Ils arrivent en famille avec des enfants et s'adressent directement à la puissance publique en l'occurence l'état dont c'est la responsabilité et on se doit de les loger. Le coût n'explose pas, simplement la demande explose avec un changement sociologique des demandeurs d'asile...

Thierry Queffélec, préfet de Guyane

Sur 1120 places, on compte 450 places d’hébergement d’urgence dont les centres d’accueil à Galmot et La verdure à Cayenne, 250 places dans des bungalows à l’hôtel du fleuve  Il y a aussi des nuitées d’hôtel ou de meublés, comme dans cet établissement à Cayenne, qui reçoit régulièrement des demandeurs d’asile. Gilles Changroqueling, gérant de l’hôtel « Ket Taï » à Cayenne :

"Je suis contacté par la Croix rouge qui me demande si je peux éventuellement héberger des familles. J'évite d'avoir des familles avec trop d'enfants car on n'est pas adapté et généralement je plafonne à 5 ou 6 familles. Cela peut rester d'un mois à six mois quelquefois..."

 
Un dispositif d’accueil saturé

Le dispositif d’accueil atteint ses limites, le centre la Verdure à Cayenne, officiellement de 18 places, accueille 80 personnes dans des conditions extrêmes. Si elles ont deux repas chaud par jour, le reste est loin du cahier des charges d’un hébergement d’urgence tel ce dortoir improvisé sur une terrasse battue par la pluie ou encore un carbet cuisine où sept familles dorment sur le plancher.

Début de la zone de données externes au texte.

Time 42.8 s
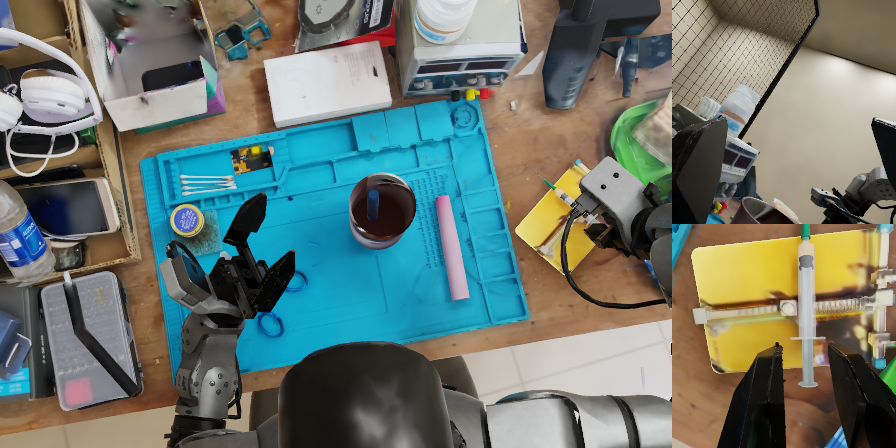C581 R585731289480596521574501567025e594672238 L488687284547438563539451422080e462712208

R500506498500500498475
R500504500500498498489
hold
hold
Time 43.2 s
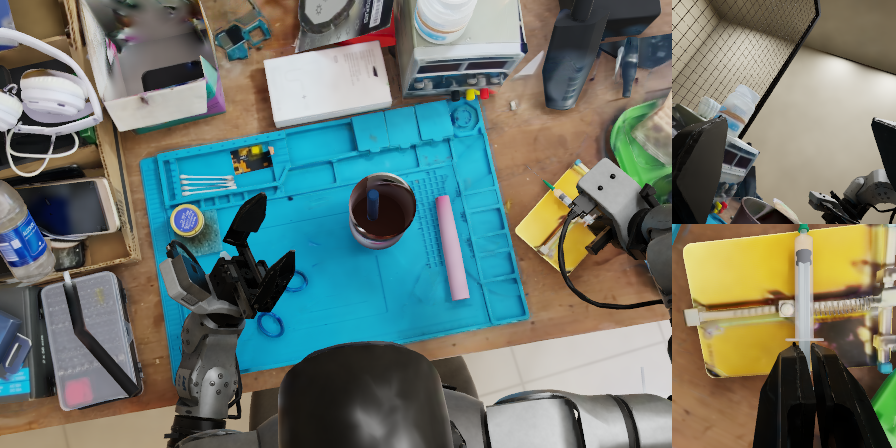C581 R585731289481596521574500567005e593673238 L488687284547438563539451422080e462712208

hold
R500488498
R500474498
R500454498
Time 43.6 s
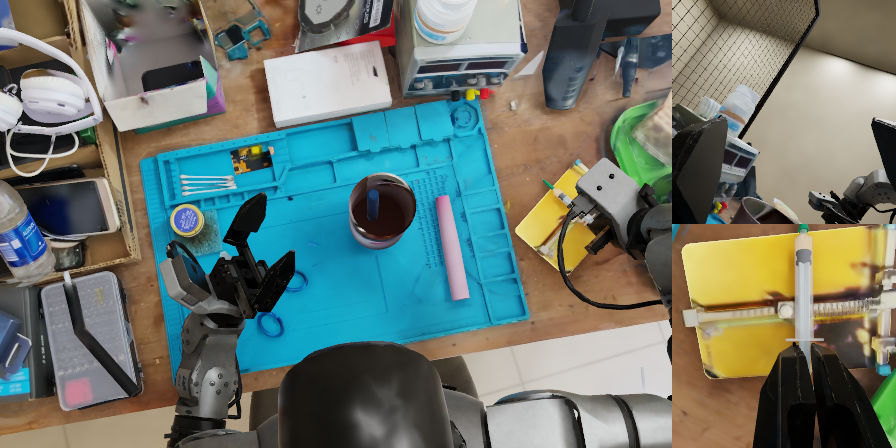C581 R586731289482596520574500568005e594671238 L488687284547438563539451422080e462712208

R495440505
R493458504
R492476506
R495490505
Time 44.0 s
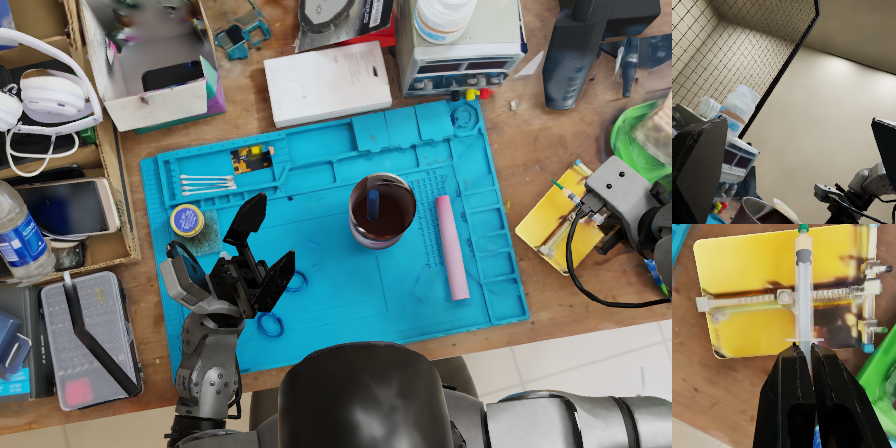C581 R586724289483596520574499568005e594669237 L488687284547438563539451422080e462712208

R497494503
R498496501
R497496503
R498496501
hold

Un candidat à l’asile hébergé au centre « La Verdure » à Cayenne :

On dort par terre sur des tapis de sol de 2 centimètres d’épaisseur, je ne dors pas depuis une semaine. On a eu une coupure d’électricité pendant trois jours, beaucoup d’entre nous sont piqués par des insectes sur les bras, les jambes, on a peur des maladies et il y a seulement une douche pour 80 personnes, c’est dur pour l’hygiène…

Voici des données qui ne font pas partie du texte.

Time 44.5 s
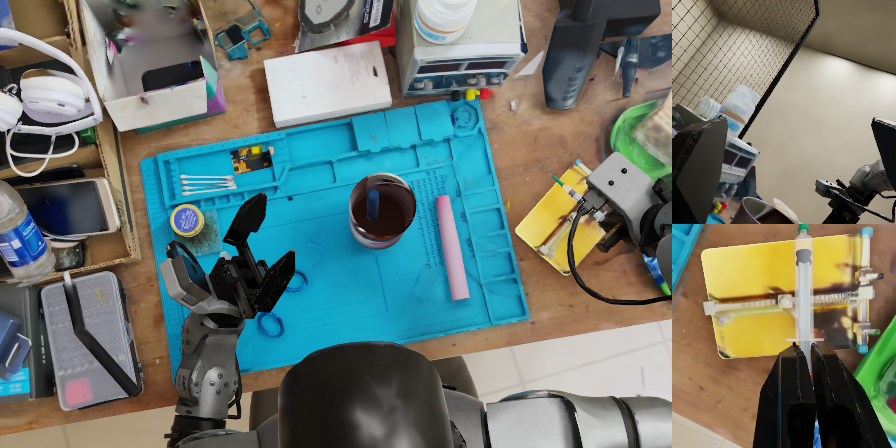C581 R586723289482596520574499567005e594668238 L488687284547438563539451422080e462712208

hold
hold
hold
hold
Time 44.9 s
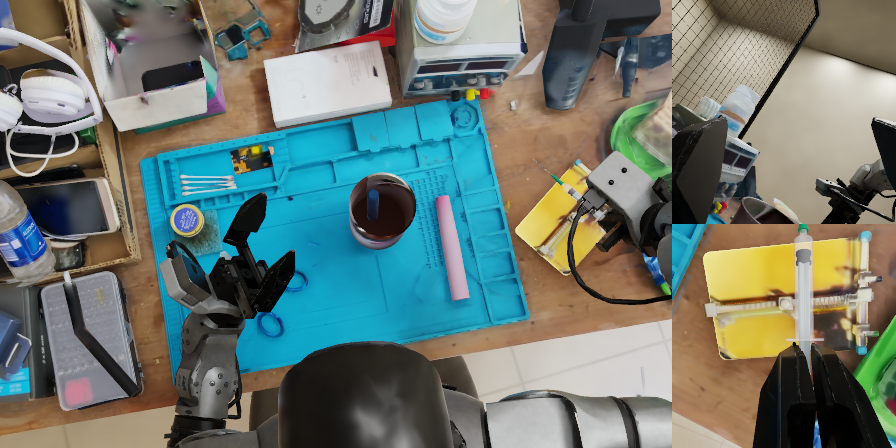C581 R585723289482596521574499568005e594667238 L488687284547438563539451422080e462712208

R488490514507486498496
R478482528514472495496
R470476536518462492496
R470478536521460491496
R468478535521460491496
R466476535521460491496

A la CIMADE, association de défense des droits des étrangers, on salue l’augmentation du nombre de places pour les demandeurs d’asile mais on déplore un manque de concertation et de planification des besoins, et une qualité d’accueil aux normes minimales

On est sur l'hébergement d'urgence alors qu'il y a des niveaux d'accompagnement qui pourraient être mieux dotés pour les personnes en Guyane. On a aussi de l'hébergement qui pourrait être développé dans des lieux isolés et qui suscitent des inquiétudes très fortes de plusieurs de nos associations à Sinnamary et peut-être dans un futur proche à Régina...

Lucie CURET, délégué nationale Région Amériques à la CIMADE

La CIMADE plaide pour la construction d’un CADA, un Centre d’Accueil des Demandeurs d’asile, structure avec un accompagnement plus poussé, qui n’existe pas outremer.

Les demandeurs d'asile des pays arabes toujours plus nombreux

L’augmentation des demandeurs d’asile venus des pays arabes entraîne une montée du taux d’acceptation à l’asile des demandeurs en Guyane : 58,6 % de réponses favorables en 2022, contre 47,38 % l’année précédente, selon la préfecture. Si le taux d’acceptation reste faible chez les ressortissants haïtiens, il dépasse les 90 % pour les demandeurs syriens et palestiniens.
En 2021, 53 afghans sont arrivés sur le territoire en lien avec l’arrivée au pouvoir des Talibans à Kaboul, ils étaient 190 en 2022.
A noter enfin l’arrivée récente de dizaines de Sahraouis, des habitants du Sahara Occidental, région du Maroc dont le Front Polisario revendique l’indépendance.